Executive Summary
On June 12, 2025, the U.S. Supreme Court issued a unanimous 9-0 decision in A.J.T. v. Osseo Area Schools that fundamentally dismantled the primary legal shield public school districts have relied upon for more than forty years. By striking down the restrictive "bad faith or gross misjudgment" standard of proof, Chief Justice John Roberts leveled the playing field, making "deliberate indifference" the baseline for disability discrimination damages in K-12 education. For litigators, establishing or defending against these high-stakes claims now hinges on objective, systems-level forensic analysis rather than subjective administrative intent.
For decades, public education systems operated under a highly protective legal buffer. While school districts frequently faced administrative due process hearings under the Individuals with Disabilities Education Act (IDEA), their exposure to financial damages under federal civil rights laws—specifically Section 504 of the Rehabilitation Act of 1973 and Title II of the Americans with Disabilities Act (ADA) of 1990—was heavily restricted (Americans with Disabilities Act [ADA], 1990; Rehabilitation Act, 1973).
This protective buffer was anchored in a 1982 Eighth Circuit precedent, Monahan v. State of Nebraska, which established that families seeking monetary damages for educational discrimination had to prove school officials acted with "bad faith or gross misjudgment" (Monahan v. State of Nebraska, 1982). Under this standard, simple administrative negligence, poor communication, or a failure to implement accommodations did not warrant financial liability if the district could demonstrate a "good-faith effort."
On June 12, 2025, the Supreme Court unanimously shattered that framework in A.J.T. v. Osseo Area Schools (2025). Authoring the 9-0 opinion, Chief Justice John Roberts made it clear that school-aged children with disabilities will no longer face a higher standard of proof to vindicate their civil rights than adults face in housing, employment, or public accommodations.

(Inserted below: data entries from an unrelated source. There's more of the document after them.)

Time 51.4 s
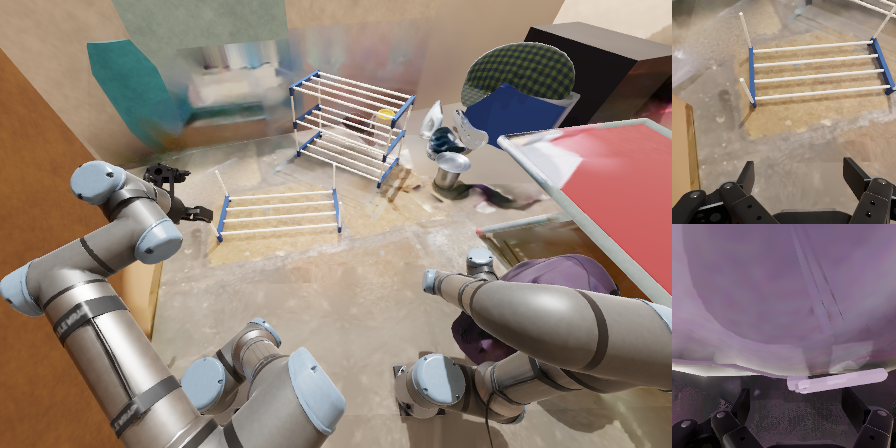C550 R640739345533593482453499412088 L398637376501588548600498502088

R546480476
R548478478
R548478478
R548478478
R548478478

The Core of the Dispute: A.J.T. v. Osseo
The petitioner, A.J.T., is a student with Lennox-Gastaut Syndrome, a severe form of epilepsy causing frequent morning seizures. Her medical condition made it physically impossible to attend school before noon. In her previous Kentucky school district, her educational program accommodated this need by providing afternoon classroom instruction supplemented by two hours of in-home evening instruction. This ensured she received a comparable school day length to her non-disabled peers (A.J.T. v. Osseo Area Schools, 2025).

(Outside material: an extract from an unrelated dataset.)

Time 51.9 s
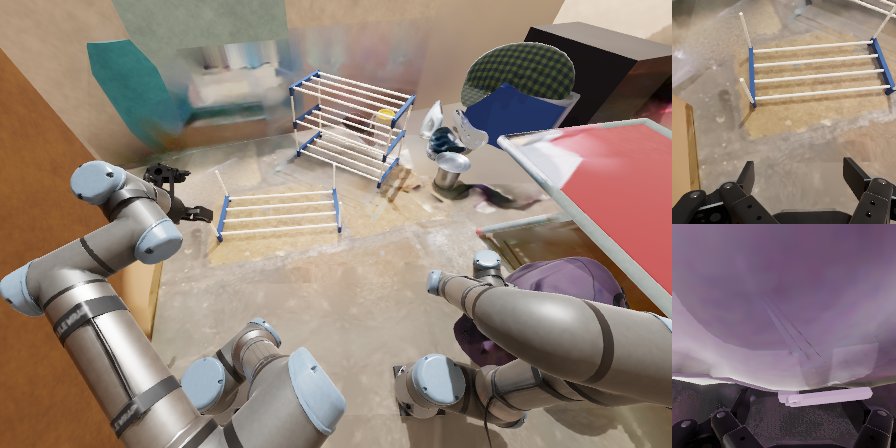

However, when she enrolled in Osseo Area Schools in Minnesota, the district flatly denied the evening instruction. The district offered shifting administrative explanations: they did not provide both in-school and in-home support, state law did not mandate it, and accommodating her would create an unwanted precedent. Consequently, A.J.T. was left receiving only 4.25 hours of daily instruction compared to the 6.5 hours provided to other students (A.J.T. v. Osseo Area Schools, 2025).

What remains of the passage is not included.